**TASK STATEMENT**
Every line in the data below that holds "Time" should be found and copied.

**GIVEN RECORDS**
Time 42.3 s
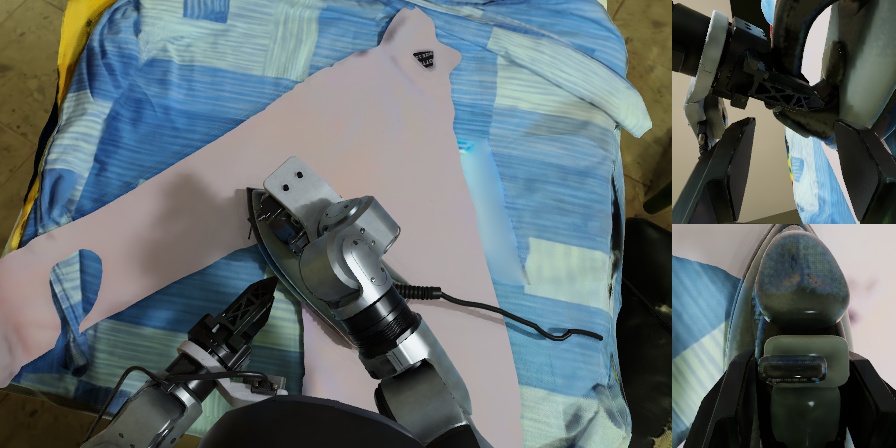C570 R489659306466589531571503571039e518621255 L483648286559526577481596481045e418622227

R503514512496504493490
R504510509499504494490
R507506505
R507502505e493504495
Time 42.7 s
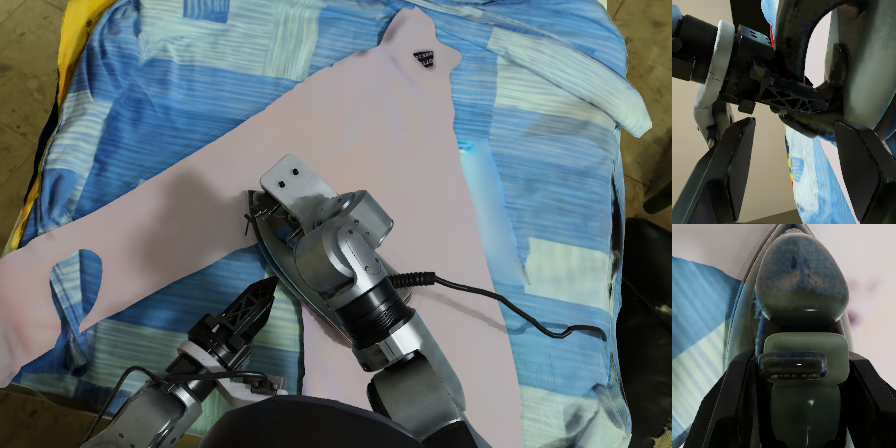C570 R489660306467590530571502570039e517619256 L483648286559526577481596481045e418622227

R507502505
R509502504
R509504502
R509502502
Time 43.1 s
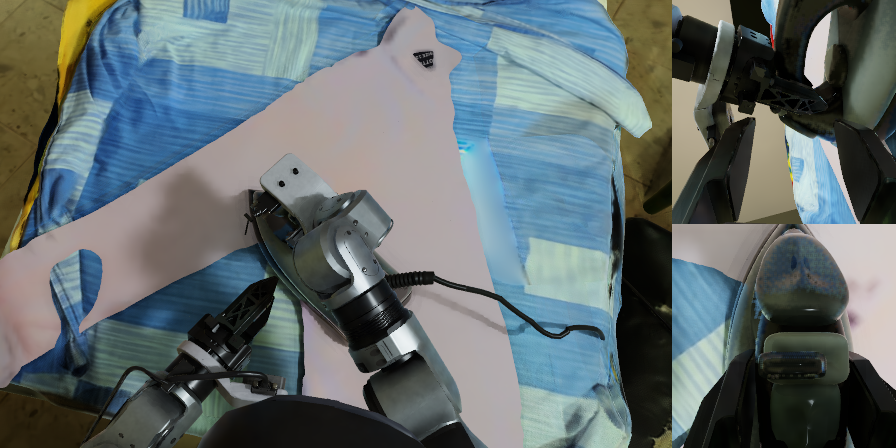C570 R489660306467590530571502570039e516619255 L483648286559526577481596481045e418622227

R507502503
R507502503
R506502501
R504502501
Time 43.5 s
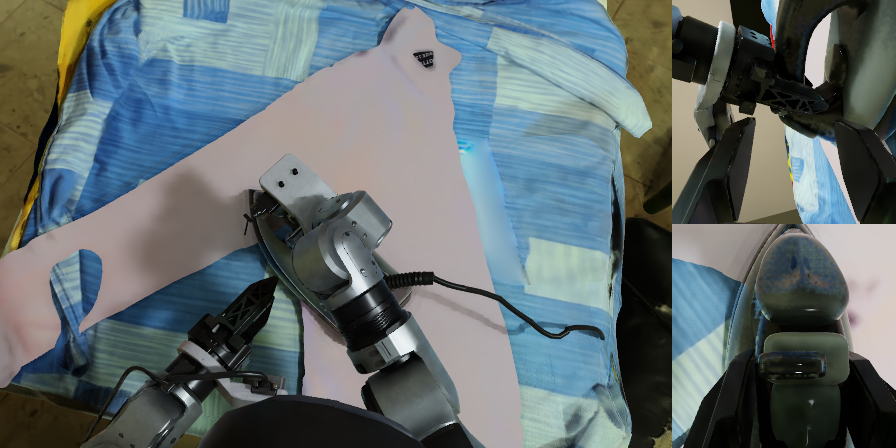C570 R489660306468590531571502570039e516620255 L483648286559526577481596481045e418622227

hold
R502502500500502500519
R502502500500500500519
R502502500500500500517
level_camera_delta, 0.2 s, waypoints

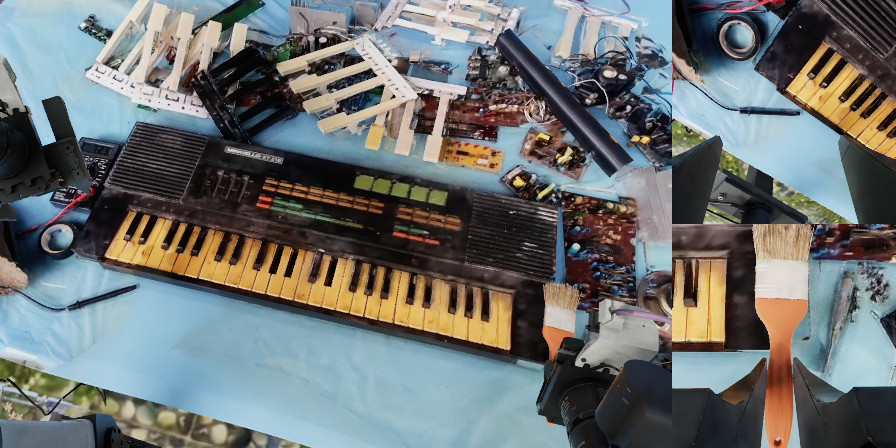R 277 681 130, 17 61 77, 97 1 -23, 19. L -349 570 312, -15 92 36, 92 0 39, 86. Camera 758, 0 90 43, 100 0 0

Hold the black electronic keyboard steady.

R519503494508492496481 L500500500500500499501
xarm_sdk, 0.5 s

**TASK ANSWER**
Time 42.3 s
Time 42.7 s
Time 43.1 s
Time 43.5 s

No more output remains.